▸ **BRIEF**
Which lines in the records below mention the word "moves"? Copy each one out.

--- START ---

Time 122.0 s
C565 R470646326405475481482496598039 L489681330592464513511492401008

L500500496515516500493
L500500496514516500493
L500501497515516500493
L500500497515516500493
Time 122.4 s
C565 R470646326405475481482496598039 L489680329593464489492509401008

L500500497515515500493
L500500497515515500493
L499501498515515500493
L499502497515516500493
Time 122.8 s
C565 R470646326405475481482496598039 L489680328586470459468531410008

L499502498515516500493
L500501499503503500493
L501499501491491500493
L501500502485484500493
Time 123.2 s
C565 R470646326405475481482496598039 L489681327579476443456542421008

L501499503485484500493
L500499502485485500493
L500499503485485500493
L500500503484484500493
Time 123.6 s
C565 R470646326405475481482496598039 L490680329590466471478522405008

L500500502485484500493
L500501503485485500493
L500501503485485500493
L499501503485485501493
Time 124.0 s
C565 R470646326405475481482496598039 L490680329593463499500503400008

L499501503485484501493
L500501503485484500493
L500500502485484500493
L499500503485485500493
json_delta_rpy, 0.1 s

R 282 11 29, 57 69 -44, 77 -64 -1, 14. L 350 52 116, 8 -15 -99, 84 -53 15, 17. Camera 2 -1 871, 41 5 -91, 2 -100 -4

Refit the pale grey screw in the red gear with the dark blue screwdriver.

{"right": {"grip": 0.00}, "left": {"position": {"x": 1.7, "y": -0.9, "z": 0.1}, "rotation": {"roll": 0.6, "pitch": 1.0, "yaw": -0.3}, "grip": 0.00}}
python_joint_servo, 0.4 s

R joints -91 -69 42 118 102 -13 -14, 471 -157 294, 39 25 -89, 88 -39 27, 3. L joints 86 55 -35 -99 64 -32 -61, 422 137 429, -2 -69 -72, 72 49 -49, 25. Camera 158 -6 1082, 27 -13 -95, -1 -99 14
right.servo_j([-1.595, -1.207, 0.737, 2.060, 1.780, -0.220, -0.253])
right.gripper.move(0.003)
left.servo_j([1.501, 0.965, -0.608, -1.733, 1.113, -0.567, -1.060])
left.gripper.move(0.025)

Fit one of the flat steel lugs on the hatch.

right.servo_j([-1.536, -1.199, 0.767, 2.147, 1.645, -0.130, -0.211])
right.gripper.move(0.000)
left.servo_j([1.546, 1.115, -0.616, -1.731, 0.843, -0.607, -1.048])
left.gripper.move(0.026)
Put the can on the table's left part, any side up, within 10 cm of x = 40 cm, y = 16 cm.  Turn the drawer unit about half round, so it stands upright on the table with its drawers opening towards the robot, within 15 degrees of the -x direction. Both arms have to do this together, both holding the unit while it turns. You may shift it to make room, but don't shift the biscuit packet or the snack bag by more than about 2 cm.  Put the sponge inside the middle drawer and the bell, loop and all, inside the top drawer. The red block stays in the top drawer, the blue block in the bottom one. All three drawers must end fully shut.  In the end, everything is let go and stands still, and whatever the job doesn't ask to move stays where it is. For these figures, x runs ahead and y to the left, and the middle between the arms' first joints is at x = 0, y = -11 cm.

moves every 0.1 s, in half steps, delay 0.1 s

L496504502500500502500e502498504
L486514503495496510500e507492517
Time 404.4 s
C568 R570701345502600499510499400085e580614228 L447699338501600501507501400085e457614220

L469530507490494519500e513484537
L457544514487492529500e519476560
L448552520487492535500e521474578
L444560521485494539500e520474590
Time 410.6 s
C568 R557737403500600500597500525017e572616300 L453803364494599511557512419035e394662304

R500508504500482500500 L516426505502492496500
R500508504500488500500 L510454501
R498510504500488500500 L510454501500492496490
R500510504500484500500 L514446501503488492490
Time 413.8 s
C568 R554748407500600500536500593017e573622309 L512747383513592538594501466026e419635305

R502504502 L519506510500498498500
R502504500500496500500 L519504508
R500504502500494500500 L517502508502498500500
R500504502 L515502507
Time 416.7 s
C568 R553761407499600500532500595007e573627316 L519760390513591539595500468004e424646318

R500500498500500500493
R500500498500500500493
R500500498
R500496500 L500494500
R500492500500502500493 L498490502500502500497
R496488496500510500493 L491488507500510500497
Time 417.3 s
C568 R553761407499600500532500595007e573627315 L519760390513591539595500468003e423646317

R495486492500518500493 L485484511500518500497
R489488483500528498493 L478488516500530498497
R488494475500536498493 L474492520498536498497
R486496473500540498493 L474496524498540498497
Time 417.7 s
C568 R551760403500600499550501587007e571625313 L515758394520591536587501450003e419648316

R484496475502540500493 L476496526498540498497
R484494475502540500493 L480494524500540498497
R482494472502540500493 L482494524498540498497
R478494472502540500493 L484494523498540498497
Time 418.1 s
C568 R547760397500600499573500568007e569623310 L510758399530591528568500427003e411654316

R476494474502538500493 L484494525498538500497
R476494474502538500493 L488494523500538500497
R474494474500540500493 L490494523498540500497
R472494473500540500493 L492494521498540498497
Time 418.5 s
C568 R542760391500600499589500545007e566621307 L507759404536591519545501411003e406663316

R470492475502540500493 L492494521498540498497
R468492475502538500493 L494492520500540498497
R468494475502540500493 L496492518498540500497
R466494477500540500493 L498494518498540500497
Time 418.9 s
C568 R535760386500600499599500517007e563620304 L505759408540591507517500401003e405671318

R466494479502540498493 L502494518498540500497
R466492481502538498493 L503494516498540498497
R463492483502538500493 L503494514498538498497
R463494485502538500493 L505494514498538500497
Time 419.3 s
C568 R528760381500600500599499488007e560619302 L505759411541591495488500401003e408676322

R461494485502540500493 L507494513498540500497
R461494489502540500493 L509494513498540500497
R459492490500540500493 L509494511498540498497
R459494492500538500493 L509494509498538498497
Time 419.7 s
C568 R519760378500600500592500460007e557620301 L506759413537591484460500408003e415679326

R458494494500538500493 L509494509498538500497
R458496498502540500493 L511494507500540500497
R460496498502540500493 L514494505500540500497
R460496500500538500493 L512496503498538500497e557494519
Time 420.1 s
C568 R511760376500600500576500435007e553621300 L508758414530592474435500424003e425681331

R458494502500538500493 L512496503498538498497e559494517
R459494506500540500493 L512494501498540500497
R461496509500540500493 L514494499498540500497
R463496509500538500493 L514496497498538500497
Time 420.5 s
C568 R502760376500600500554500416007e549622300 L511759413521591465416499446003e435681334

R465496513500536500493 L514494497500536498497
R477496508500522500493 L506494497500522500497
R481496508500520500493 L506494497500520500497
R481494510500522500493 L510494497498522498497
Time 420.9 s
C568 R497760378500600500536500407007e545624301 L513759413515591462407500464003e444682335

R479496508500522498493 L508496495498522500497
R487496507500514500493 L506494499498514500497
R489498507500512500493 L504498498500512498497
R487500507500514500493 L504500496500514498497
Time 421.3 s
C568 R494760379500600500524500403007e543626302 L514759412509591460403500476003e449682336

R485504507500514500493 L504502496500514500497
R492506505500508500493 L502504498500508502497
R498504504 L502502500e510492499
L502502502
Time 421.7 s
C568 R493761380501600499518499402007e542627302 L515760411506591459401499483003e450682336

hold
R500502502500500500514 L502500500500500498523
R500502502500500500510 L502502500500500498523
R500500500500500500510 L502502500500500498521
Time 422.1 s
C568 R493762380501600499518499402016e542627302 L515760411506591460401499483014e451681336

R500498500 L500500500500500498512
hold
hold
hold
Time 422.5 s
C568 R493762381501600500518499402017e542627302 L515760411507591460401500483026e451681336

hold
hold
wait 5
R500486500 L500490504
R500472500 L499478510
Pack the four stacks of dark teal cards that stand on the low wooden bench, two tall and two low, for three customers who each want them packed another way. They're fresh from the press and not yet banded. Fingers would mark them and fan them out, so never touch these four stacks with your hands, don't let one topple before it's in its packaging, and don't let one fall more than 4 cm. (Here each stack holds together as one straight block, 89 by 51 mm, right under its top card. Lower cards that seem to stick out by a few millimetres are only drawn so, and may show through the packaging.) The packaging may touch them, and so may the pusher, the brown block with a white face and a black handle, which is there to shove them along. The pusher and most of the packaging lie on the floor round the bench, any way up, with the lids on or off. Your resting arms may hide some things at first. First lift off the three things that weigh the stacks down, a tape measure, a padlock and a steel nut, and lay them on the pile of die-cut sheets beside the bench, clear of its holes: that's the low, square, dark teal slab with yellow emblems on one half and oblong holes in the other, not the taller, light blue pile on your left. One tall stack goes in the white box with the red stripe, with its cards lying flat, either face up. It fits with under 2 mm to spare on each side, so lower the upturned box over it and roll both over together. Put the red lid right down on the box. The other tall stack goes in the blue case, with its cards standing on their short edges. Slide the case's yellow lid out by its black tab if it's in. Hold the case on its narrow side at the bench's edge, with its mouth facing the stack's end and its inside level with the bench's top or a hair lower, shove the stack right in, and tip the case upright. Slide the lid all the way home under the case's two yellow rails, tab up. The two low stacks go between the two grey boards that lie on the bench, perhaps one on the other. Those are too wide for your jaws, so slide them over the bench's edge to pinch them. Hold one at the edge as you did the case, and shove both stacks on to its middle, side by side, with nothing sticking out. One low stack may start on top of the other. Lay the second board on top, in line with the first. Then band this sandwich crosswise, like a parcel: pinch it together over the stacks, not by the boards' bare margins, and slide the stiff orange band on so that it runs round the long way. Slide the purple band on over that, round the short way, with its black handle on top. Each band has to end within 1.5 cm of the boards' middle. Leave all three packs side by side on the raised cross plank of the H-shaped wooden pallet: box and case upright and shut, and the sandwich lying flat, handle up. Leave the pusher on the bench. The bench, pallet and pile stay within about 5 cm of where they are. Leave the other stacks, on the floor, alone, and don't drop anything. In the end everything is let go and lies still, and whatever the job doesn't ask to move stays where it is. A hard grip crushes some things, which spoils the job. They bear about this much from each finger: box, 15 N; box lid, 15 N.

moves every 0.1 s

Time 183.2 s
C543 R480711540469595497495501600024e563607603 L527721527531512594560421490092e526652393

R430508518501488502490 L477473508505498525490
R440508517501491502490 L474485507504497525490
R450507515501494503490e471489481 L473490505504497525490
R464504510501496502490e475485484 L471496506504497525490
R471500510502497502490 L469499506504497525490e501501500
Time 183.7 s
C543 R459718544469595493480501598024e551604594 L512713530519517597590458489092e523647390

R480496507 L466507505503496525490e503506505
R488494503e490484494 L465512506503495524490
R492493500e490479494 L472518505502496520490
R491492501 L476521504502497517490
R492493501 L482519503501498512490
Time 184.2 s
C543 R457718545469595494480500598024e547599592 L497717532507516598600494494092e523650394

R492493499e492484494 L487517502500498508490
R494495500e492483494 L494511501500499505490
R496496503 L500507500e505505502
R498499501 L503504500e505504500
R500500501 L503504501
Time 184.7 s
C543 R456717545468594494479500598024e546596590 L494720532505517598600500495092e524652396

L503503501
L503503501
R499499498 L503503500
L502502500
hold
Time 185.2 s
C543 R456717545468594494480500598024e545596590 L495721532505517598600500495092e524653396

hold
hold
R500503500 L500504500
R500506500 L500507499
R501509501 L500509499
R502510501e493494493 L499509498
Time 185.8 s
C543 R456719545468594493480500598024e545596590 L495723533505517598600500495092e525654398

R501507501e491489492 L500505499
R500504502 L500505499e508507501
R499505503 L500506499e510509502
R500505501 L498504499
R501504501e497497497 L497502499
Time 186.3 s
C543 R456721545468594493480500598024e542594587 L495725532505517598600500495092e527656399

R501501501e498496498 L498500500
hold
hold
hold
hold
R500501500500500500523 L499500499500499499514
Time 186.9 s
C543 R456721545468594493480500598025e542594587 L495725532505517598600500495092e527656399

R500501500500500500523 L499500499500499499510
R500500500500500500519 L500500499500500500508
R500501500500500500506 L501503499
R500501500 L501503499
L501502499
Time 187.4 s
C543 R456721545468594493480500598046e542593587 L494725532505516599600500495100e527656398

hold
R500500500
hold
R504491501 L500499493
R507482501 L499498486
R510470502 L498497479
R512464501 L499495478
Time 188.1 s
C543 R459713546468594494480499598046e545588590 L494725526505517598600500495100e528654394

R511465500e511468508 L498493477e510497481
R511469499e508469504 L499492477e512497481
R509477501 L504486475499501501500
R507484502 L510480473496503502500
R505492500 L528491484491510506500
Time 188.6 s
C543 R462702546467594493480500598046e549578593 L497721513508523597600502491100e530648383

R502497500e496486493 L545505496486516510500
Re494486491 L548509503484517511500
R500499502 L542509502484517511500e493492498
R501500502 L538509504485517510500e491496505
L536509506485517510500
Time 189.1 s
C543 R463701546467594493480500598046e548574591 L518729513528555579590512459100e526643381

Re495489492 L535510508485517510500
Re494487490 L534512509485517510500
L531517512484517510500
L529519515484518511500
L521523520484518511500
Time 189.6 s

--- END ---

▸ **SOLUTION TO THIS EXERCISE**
moves every 0.1 s, in half steps, delay 0.1 s
moves every 0.1 s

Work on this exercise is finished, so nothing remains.